Only one thing could suck worse than getting my monthly "friend" on Kaelen's 5 month angelversary... finding out that another friend of mine that had her beautiful healthy baby around the same time as Kaelen is pregnant... and I'm not... I'm not going to lie and say I'm happy for her... I'm pissed right off that I'm not pregnant and she is... I hate being mad that someone else has been given the gift of a life but I'm mad... it's not fair one frickin' bit... so there we are... I'm mad... and that's my post for the day!!
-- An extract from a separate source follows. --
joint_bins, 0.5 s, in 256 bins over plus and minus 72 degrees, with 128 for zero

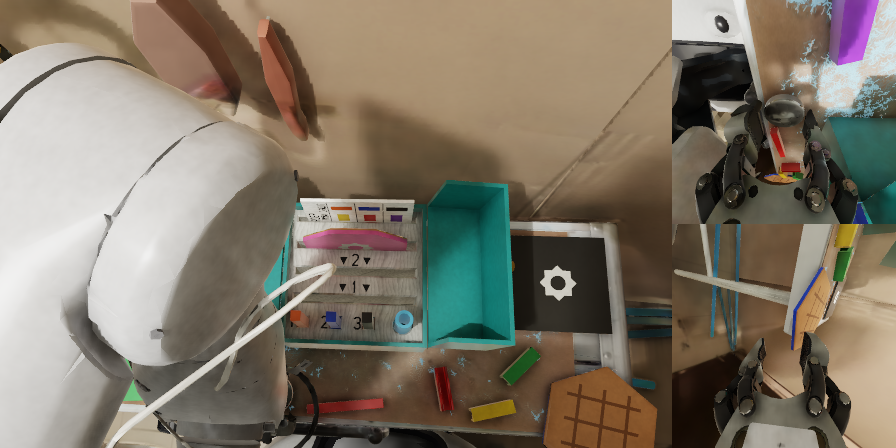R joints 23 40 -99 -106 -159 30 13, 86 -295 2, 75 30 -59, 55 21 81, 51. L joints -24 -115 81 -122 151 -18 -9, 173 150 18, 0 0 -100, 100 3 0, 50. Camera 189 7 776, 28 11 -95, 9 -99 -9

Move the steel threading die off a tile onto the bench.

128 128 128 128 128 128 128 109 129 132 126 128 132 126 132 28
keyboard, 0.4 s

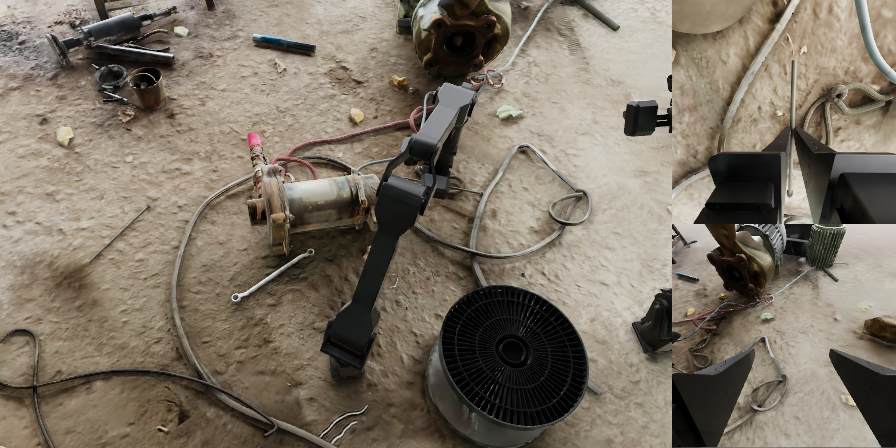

I love you baby boy... it's just not fair that you're not here so Mommy needs to be angry today, at everything and nothing all at once... Lotsa hugz and kisses little one... I miss you.
4 comments:
Go ahead and be angry, you're entitled to it. I'm angry with you and for you...it's just so damn unfair Lareina. Thinking of your precious son today and sending you my love.
Oh man!!!! I'm angry right there with you! It's so frustrating when it seems so damn easy for others who have never experienced what we have. So unfair, so ...annoying. And at the same time it makes you even more upset when you're upset because it makes you feel like a bad person! Be angry, let it out. you are allowed. Thinking of you lots today. (((HUGS)))
No it's not fair. Absolutely nothing about this is fair. My co-worker went for her anatomy scan this afternoon while I sat in the basement of the RAH and cried for my LO.